Indicatively Mussolini reveals in episode one, that “We are not monarchists, republicans, socialists, democrats, conservatives or reactionaries. No! We are a synthesis of all affirmations and negations. Yes! We fascists have no preconceived ideas. Our only doctrine is action!” This makes fascism a slippery target, as it negates and affirms, scapegoats ‘them’ and celebrates ‘us’, is on a loose footing but mobile, and is contradictory and inconsistent while being a pragmatic synthesis of whatever happens to work in order to obtain and maintain power.

Publicity shot for the series
Episode two ends with Mussolini claiming, “I’m consistent. I betray everyone, including myself.” And the climatic crescendo in the final episode has Mussolini reveal to Bianca Ceccato, mother of one of his illegitimate children who stands in for his many victims, the notion of rule by might:
But fascism is violence, Bianca.
Fascism is the rule of force.
It’s the will of a few imposed on the will of the many.
It’s oppression, it’s free will, it’s the law of the strongest.
It’s hatred, it’s mass excitement, it’s anger, it’s contempt for weakness and doubt, it’s the order of the club against the chaos of the mind!
It’s decision versus mediation, it’s the refusal to compromise!
It’s the new versus the old!
It’s being always, always against something or someone!

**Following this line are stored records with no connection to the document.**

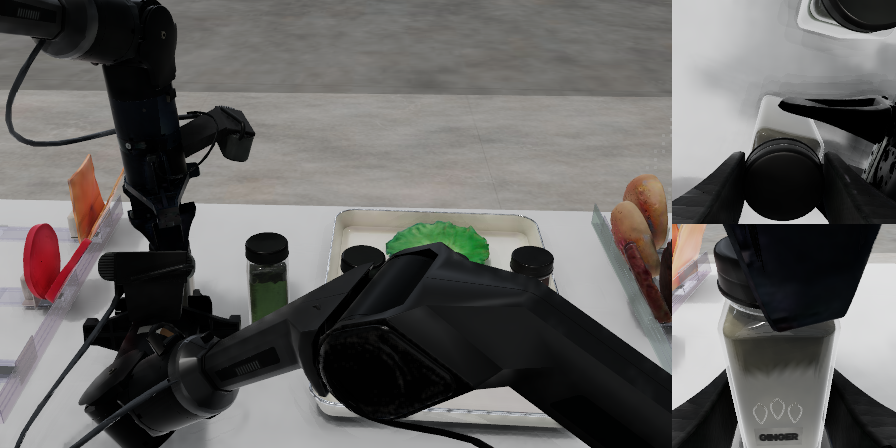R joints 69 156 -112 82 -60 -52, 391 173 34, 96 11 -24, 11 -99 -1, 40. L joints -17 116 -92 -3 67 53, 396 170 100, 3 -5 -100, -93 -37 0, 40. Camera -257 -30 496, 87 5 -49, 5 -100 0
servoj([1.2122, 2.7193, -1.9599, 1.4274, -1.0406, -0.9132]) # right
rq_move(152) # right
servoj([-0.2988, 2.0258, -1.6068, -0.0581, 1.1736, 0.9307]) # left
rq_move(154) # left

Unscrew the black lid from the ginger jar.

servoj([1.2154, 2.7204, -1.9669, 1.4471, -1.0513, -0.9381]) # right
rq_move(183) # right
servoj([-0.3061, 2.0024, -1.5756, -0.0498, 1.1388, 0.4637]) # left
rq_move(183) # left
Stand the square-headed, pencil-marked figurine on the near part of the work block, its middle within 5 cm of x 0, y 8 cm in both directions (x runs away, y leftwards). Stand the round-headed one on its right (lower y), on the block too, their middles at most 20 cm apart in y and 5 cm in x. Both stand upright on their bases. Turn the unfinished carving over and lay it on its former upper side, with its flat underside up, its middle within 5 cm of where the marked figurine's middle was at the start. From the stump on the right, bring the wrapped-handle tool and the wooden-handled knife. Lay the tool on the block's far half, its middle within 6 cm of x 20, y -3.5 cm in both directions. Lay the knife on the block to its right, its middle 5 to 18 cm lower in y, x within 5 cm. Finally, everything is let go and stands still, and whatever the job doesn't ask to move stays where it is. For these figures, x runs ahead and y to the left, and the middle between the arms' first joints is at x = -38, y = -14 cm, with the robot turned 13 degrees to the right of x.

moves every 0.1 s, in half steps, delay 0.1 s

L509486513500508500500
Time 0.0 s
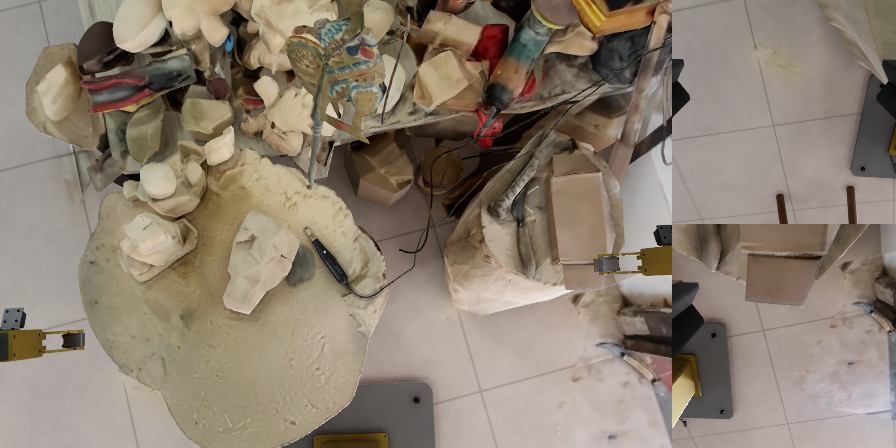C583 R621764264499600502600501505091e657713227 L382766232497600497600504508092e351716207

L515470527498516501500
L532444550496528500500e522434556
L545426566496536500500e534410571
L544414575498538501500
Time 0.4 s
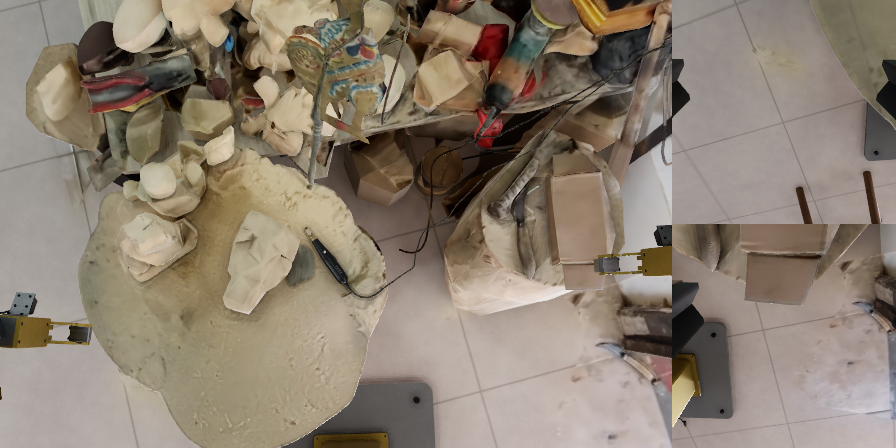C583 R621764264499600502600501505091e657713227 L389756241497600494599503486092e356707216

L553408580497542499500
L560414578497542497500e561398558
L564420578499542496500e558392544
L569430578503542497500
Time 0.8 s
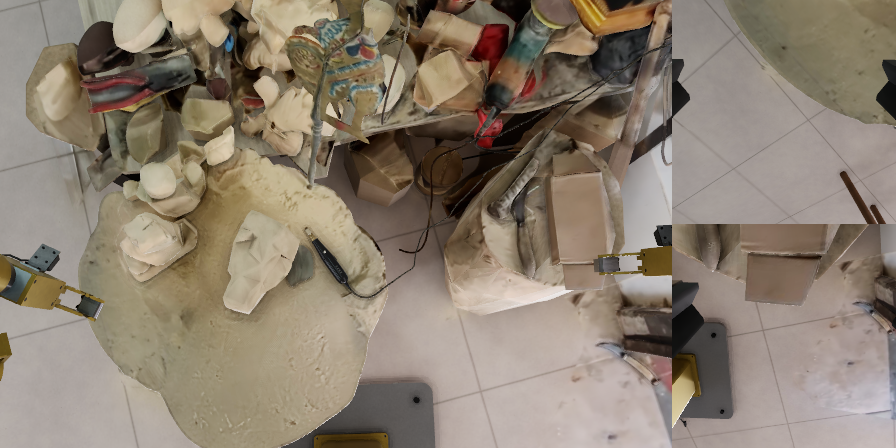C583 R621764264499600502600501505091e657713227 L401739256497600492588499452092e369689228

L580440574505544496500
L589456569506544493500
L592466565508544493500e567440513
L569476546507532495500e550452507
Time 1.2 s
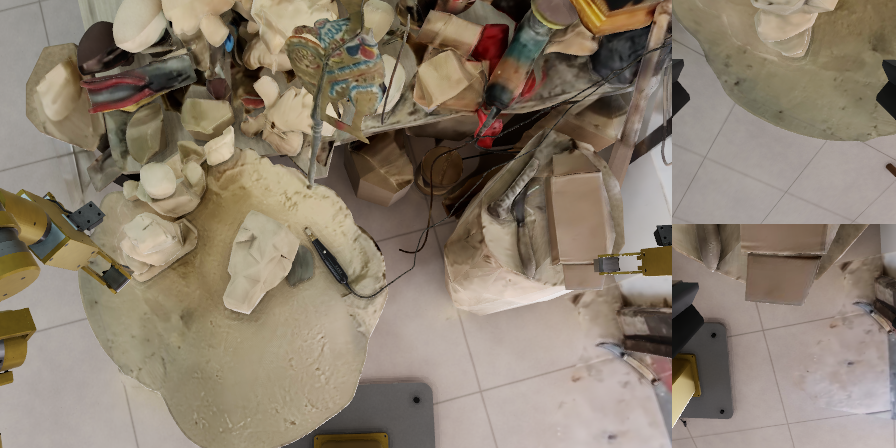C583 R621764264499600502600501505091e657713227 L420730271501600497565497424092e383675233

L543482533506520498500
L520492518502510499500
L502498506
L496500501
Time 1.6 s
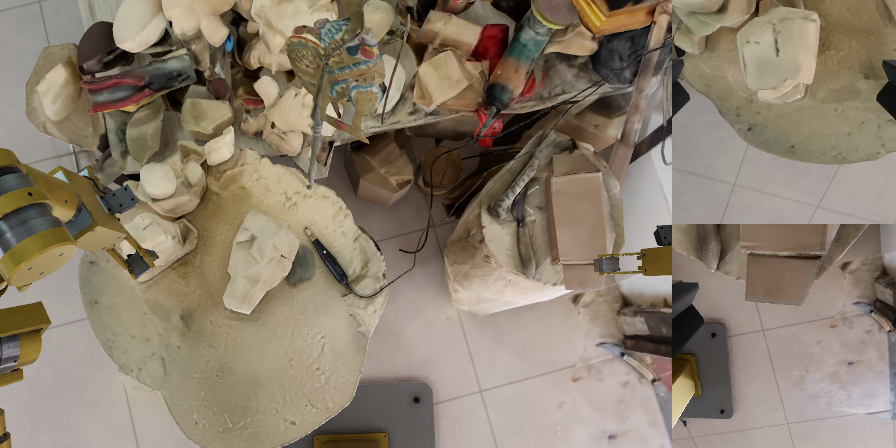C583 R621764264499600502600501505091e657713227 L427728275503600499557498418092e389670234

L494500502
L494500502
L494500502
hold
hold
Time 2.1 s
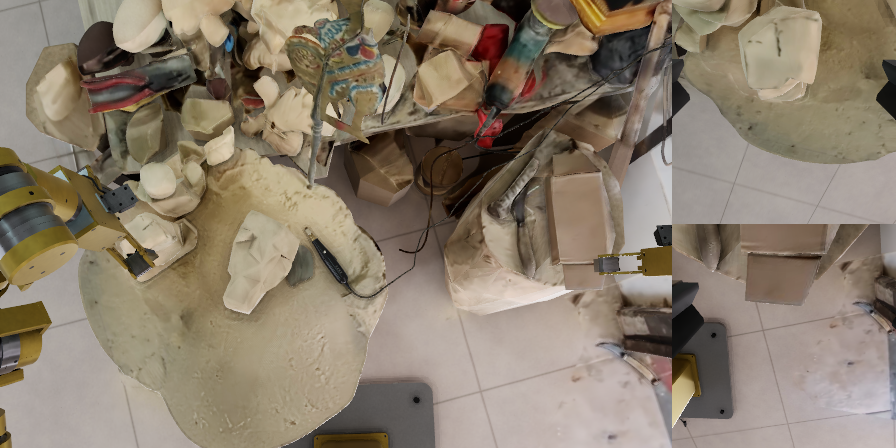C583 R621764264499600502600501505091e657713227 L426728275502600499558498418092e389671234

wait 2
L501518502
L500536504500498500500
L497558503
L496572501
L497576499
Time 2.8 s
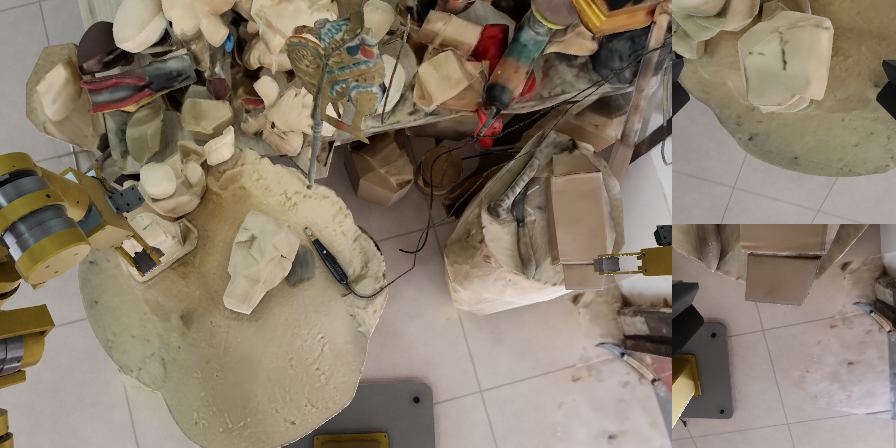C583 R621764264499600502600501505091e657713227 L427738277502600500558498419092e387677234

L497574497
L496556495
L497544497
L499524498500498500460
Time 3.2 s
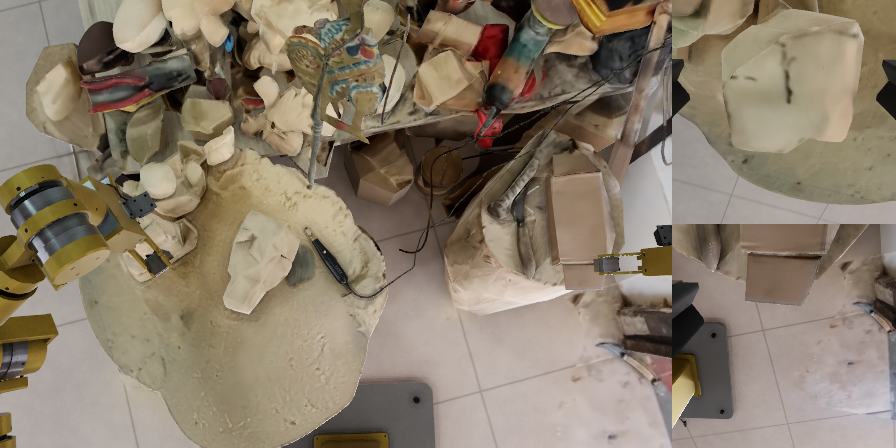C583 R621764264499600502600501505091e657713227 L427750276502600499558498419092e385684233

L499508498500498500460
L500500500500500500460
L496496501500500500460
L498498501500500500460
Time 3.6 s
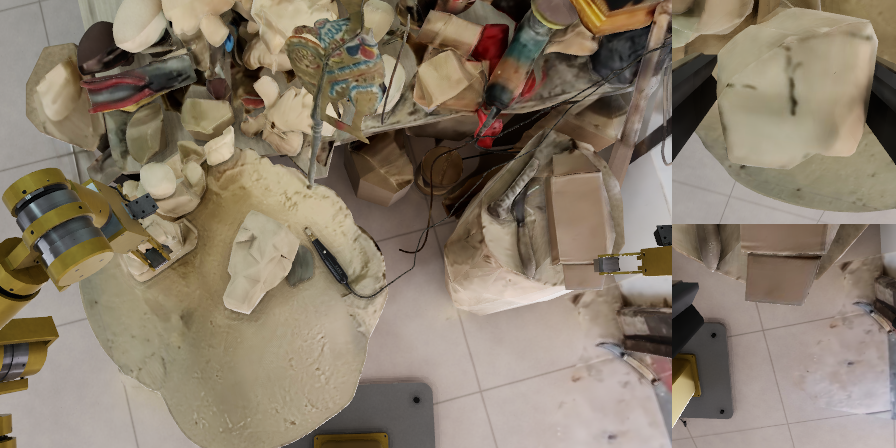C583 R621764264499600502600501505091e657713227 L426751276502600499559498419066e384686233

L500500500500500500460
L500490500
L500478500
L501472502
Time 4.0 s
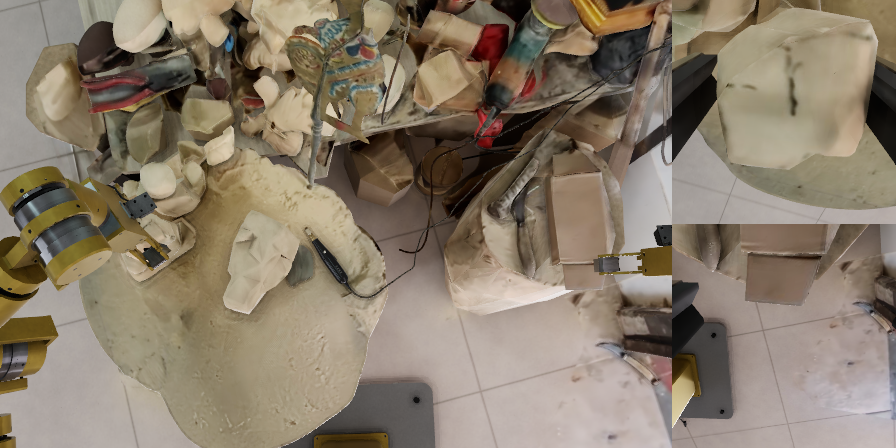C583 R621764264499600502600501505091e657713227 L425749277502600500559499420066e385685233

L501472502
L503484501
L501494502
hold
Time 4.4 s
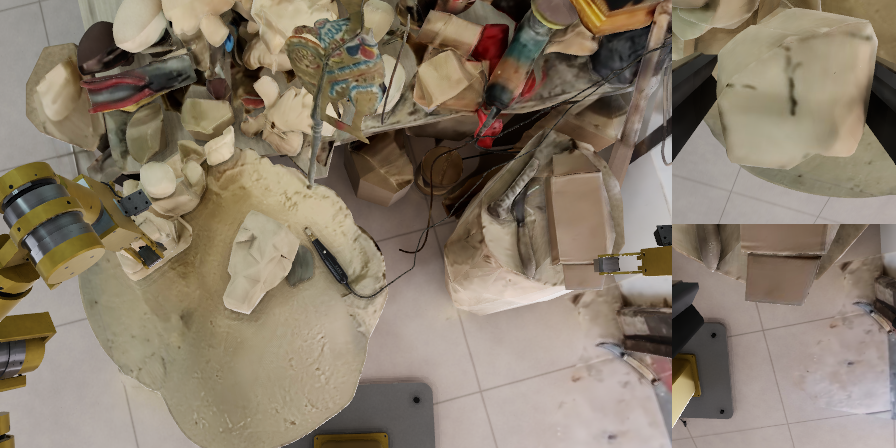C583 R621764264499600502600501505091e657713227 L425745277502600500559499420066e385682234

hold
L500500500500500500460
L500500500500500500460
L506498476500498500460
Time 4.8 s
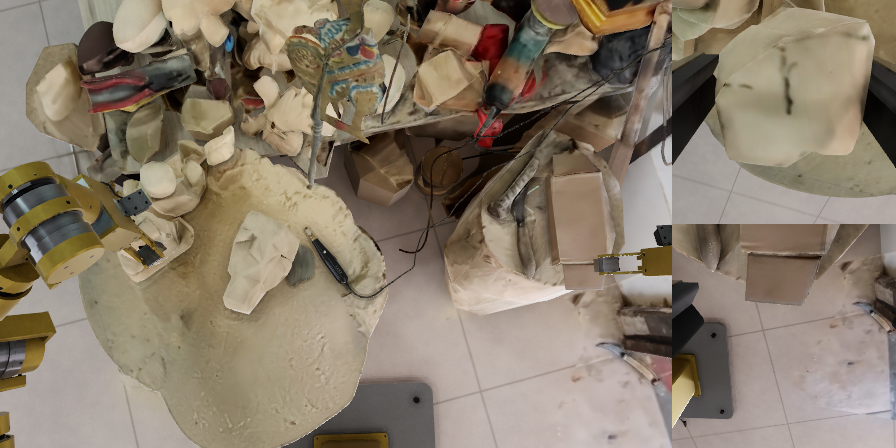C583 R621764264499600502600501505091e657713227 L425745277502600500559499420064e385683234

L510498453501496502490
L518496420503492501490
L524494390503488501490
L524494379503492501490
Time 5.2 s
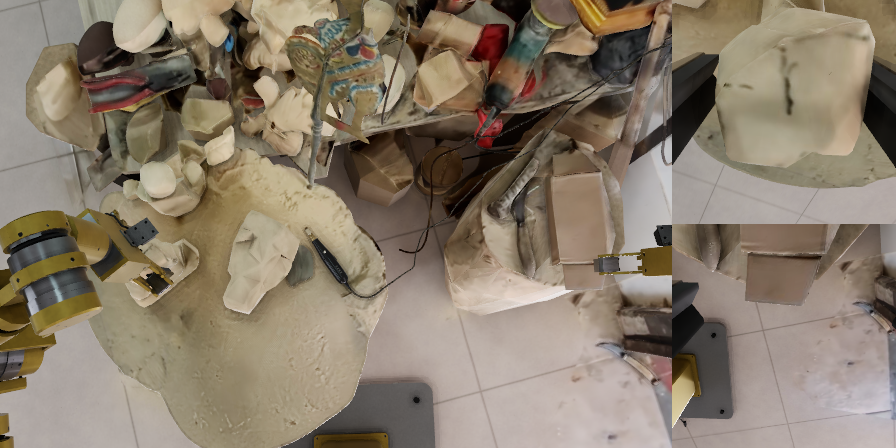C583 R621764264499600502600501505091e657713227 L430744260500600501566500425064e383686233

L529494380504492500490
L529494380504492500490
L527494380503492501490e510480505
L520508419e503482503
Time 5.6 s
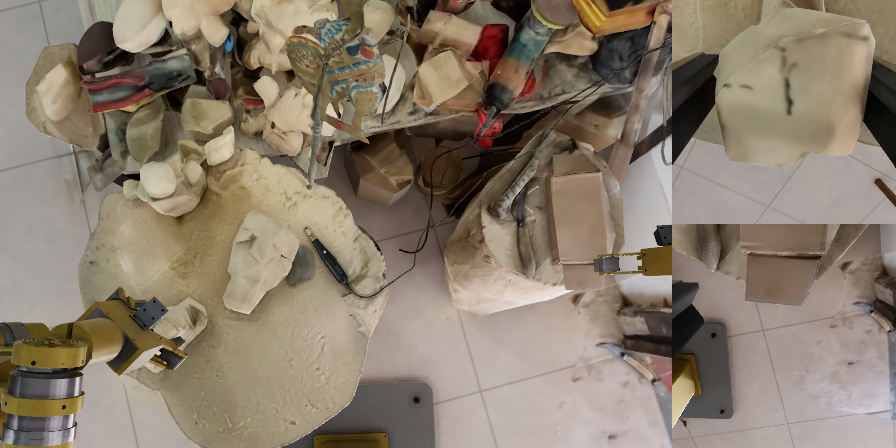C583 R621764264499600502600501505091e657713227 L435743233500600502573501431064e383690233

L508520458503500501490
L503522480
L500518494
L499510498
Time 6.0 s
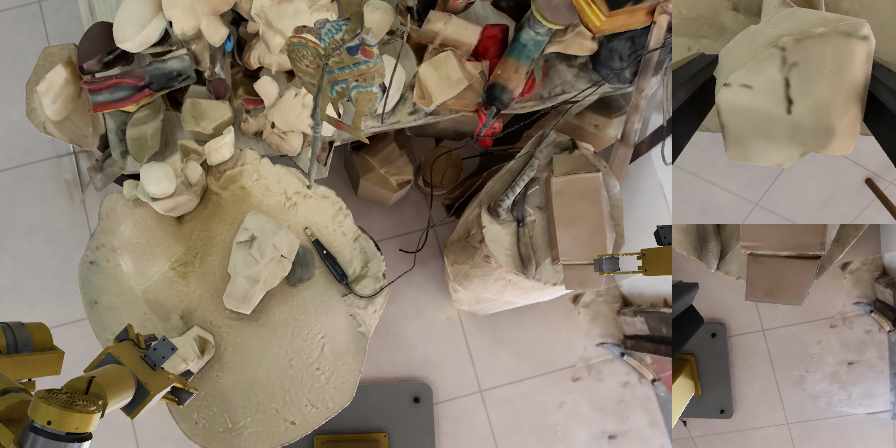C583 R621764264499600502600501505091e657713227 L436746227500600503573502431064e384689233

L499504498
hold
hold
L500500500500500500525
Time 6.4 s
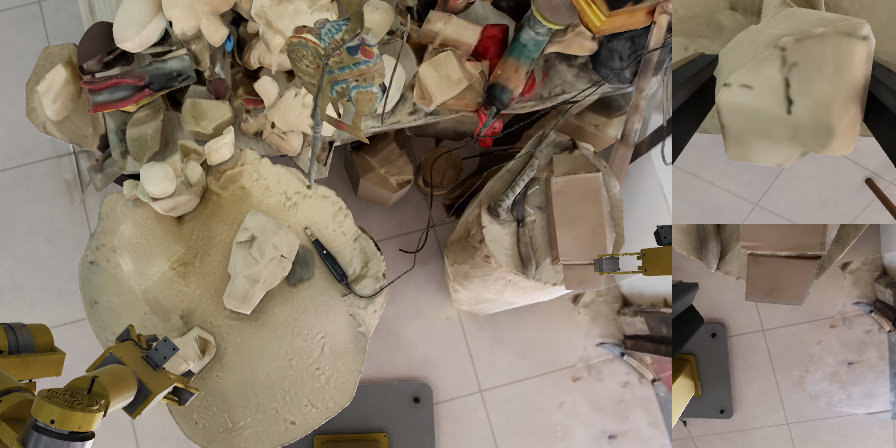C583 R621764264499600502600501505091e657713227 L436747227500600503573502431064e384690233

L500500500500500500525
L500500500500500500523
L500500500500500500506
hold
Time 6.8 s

And whoever gets in the way.
That is fascism.
Or it’s not.
Two out of three Italians voted for Mussolini at this time, while German fascism emerged without a shot being fired against it, Trump has been voted in twice, and current variants of the franchise include Putin, Netanyahu, Erdoğan, Le Pen, Farage, et al. The Mussolini of the series accounts for this mass support: “Here they are, my lost people in need of strongmen and simple ideas.”
Of course, the series speaks to the present moment. In the opening monologue Mussolini looks back and declares, “You loved me madly…Look around you, we’re still here.” Later he breaks the fourth wall, with a thumbs up, and smirks “Make Italy great again!” Contemporary analogies are invited but we know that fascism mutates, and each form is a unique configuration of contradictions, trajectories, forces, events, times, and places.
Likewise, the critique of fascism must follow. But if there is a lesson it is in episode six where Mussolini claims, “I tamed everybody…The Left has fallen apart by dividing itself into unitarians, maximalists, communists and third-party internationalists.” The virtue of the series is to reveal the incoherence, contradiction, violence, class exploitation, and opportunism of fascism, as well as the necessary opposition of undivided collective action and a united front.